5 TED Talk shows every parent needs to watch
These TED Talk shows talk about how parents should raise their child to ensure their good future.
More often than not, parenting can turn out to be a tricky business. Most new parents go through the anxiety of whether they are raising their child correctly and this constant worry exhausts them. Parenting evolves with each generation and every parent needs to adjust himself or herself to the change. Here are five TED Talks that address some unusual and yet crucial issues around bringing up children that you should definitely watch:
Julie Lythcott-Haims on “How to raise successful kids without over-parenting”
Author Julie Lythcott-Haims talks about how parents “hovering over every happening” in a child’s life and micromanaging every event make a child lead a kind of “check-listed childhood”, thereby impacting his or her growth.
Angela Lee Duckworth on “Grit: The power of passion and perseverance”
An American academic, psychologist and popular science author Angela Lee Duckworth’s Ted Talk speech addresses the issue of effective teaching methods for children. “What we need in education is a much better understanding of students and learning from a motivational perspective, from a psychological perspective,” she says.
Temple Grandin on “The world needs all kinds of minds”
Mary Temple Grandin is an American professor and an autism spokesperson.

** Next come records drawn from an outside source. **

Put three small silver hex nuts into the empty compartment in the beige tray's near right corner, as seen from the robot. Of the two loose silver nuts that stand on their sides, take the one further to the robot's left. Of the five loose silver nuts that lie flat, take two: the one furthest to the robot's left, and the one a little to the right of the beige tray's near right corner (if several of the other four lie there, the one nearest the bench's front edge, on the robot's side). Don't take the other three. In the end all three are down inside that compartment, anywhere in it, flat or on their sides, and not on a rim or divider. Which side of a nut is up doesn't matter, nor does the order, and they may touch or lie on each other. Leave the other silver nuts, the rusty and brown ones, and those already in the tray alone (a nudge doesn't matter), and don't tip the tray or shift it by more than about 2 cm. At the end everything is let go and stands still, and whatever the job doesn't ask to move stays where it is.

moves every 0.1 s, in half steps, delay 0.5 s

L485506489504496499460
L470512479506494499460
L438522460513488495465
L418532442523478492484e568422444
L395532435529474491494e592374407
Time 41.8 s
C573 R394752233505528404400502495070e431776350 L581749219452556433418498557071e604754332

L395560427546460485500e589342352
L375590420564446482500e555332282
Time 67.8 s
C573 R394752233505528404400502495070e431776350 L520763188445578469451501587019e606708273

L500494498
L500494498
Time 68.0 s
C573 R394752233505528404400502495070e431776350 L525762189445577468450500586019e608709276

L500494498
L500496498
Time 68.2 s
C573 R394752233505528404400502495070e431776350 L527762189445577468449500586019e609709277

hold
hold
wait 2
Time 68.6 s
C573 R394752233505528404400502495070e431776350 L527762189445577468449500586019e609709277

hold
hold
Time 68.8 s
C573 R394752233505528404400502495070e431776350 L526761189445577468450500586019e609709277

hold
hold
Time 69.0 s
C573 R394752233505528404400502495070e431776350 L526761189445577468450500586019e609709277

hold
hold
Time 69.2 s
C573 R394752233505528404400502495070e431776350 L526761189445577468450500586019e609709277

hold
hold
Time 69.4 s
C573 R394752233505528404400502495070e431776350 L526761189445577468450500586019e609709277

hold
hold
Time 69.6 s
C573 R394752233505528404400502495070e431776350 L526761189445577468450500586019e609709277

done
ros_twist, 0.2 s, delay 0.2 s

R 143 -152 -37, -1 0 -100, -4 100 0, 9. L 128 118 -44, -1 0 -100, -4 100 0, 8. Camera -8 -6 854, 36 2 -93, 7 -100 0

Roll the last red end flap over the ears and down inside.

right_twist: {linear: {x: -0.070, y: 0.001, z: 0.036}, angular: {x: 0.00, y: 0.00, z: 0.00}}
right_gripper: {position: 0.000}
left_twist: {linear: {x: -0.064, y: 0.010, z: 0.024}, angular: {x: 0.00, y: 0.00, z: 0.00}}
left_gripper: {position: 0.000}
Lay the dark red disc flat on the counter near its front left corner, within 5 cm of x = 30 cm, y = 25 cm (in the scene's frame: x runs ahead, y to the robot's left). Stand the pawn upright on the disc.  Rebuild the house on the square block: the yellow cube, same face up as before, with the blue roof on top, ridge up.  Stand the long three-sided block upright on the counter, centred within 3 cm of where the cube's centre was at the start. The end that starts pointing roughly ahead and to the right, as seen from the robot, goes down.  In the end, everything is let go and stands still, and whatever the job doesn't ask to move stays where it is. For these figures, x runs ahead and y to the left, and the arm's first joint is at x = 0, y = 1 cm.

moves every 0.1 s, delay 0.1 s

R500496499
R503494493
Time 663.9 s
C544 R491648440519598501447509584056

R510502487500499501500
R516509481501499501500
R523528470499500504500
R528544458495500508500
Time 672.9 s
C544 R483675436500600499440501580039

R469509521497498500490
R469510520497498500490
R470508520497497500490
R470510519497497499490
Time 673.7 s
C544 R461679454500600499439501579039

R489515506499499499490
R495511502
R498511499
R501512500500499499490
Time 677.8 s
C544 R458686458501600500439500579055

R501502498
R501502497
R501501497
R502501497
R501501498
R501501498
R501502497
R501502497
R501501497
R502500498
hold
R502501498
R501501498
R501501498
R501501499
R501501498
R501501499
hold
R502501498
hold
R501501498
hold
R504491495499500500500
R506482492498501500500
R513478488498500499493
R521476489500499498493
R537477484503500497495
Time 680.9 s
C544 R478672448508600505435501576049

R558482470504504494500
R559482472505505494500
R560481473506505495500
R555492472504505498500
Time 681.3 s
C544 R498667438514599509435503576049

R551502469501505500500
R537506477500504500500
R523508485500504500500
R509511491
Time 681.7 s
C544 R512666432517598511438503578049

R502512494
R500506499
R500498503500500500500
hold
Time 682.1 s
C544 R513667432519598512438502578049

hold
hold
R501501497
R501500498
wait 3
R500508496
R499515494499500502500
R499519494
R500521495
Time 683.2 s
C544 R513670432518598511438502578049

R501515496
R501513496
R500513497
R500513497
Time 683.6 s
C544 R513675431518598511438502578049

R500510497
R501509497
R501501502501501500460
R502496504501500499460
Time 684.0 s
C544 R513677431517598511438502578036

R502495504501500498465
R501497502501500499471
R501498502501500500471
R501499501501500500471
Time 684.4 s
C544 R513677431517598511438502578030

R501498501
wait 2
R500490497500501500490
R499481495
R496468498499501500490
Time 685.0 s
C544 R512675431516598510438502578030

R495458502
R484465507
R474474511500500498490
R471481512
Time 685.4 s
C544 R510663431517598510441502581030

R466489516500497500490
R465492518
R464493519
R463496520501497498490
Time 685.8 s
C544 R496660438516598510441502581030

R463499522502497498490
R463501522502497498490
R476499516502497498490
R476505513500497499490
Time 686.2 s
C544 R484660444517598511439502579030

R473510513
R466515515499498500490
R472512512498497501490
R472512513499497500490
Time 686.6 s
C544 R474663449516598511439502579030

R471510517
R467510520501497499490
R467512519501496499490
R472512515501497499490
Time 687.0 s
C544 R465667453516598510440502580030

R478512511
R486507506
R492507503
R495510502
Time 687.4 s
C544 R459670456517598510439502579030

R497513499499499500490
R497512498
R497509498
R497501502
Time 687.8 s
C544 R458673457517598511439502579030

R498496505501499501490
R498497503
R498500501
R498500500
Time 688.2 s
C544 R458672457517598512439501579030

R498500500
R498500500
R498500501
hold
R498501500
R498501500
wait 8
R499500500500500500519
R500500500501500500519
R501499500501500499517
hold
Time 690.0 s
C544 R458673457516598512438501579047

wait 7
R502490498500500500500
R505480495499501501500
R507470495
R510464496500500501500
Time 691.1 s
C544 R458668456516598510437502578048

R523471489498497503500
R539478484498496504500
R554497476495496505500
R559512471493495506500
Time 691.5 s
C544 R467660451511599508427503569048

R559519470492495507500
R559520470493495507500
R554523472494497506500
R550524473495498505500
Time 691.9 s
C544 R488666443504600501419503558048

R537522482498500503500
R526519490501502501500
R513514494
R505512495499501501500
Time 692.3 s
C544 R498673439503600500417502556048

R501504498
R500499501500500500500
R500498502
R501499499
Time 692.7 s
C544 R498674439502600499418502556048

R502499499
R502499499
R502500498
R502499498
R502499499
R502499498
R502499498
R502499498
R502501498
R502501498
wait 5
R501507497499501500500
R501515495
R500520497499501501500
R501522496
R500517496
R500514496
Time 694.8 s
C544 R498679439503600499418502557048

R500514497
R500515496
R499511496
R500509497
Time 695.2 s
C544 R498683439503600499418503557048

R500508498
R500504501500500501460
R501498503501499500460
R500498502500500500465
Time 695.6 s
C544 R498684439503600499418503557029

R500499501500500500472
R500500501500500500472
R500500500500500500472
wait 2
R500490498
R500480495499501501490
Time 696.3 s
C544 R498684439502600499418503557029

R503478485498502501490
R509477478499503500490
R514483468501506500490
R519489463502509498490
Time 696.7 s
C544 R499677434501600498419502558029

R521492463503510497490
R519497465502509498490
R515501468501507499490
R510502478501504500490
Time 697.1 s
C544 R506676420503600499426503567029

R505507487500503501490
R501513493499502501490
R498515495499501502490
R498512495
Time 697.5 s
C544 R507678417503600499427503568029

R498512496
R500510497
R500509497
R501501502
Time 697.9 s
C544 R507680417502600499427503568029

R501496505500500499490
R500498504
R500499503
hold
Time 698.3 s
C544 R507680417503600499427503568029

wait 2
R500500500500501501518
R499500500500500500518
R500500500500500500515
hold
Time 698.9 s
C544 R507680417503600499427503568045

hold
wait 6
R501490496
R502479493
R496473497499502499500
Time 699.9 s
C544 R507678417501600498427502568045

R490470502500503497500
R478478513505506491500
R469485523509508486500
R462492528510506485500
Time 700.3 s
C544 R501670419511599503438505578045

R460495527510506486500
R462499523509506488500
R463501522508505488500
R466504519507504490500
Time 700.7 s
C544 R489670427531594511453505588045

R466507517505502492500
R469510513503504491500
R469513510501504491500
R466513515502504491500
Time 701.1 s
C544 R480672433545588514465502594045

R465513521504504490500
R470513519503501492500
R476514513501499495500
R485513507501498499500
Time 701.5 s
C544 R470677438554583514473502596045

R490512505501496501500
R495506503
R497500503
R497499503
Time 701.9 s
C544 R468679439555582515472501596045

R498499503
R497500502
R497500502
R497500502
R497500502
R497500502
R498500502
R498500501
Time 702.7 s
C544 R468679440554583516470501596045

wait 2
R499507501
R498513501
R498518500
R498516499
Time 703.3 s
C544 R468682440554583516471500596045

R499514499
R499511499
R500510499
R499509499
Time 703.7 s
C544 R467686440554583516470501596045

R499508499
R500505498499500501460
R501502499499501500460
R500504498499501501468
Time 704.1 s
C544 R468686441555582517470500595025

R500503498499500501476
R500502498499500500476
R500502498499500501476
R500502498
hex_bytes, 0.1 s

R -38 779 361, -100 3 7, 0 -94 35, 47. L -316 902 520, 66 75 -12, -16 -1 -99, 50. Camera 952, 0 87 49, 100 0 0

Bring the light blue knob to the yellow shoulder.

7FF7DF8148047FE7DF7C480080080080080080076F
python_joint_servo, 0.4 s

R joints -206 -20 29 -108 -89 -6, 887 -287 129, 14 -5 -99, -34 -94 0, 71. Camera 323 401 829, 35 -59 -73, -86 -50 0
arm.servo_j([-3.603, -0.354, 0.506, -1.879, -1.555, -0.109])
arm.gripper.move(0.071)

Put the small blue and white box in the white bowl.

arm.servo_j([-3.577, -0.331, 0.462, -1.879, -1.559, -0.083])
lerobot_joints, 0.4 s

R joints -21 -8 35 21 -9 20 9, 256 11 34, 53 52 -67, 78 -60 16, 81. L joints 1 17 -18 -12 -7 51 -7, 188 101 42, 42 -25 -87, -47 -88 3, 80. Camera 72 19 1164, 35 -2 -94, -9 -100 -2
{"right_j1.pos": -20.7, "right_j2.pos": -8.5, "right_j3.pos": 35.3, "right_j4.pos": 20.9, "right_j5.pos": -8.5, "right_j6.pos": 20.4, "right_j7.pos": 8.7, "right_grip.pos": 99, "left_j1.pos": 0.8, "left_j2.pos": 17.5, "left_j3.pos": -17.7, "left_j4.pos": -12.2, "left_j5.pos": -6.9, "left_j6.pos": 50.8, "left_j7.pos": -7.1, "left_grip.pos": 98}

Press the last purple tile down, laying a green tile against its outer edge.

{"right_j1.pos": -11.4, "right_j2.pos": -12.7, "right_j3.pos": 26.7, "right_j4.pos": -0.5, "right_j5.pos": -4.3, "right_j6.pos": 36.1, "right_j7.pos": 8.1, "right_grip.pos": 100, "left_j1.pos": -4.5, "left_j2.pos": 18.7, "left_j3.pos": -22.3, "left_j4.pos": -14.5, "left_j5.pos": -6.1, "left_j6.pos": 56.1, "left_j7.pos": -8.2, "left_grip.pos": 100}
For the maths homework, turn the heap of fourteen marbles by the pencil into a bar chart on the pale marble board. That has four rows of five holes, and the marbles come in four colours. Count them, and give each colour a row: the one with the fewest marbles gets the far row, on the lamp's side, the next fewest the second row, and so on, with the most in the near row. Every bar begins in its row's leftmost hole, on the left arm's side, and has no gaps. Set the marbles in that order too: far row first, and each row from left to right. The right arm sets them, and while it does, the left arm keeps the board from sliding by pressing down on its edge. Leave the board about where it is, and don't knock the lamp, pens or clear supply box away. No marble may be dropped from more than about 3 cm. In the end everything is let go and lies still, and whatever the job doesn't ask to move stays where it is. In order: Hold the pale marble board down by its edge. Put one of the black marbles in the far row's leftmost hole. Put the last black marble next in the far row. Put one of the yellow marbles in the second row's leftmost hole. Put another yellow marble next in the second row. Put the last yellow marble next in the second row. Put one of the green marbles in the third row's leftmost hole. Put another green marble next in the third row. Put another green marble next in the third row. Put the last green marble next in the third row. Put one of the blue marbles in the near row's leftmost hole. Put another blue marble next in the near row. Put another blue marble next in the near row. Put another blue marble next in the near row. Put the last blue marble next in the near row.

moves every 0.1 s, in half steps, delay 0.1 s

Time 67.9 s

She was one of the first individuals to publicly share her insights from her personal experience of autism. And it is this “autism spectrum” that she celebrates in her TED Talk. She talks about the different kinds of minds and their uniqueness.
Jennifer Senior on “For parents, happiness Is a very high bar”
Jennifer Senior, an author, talks about how the numerous self-help books on raising a kid perfectly, in fact, feed a sense of anxiety among parents. “Why is it that raising our children is associated with so much anguish and so much confusion?” asks Senior as she delves deeper into the issue in her speech.
Shane Koyczan on “To this day…For the bullied and beautiful”
Shane Koyczan, a Canadian poet and a spoken word artist from Penticton, talks about how children are pressurised to define themselves at an early age; how they are asked what they want to be while being told what they shouldn’t be. Children should be allowed to dream even if their ideas are seemingly ridiculous to many.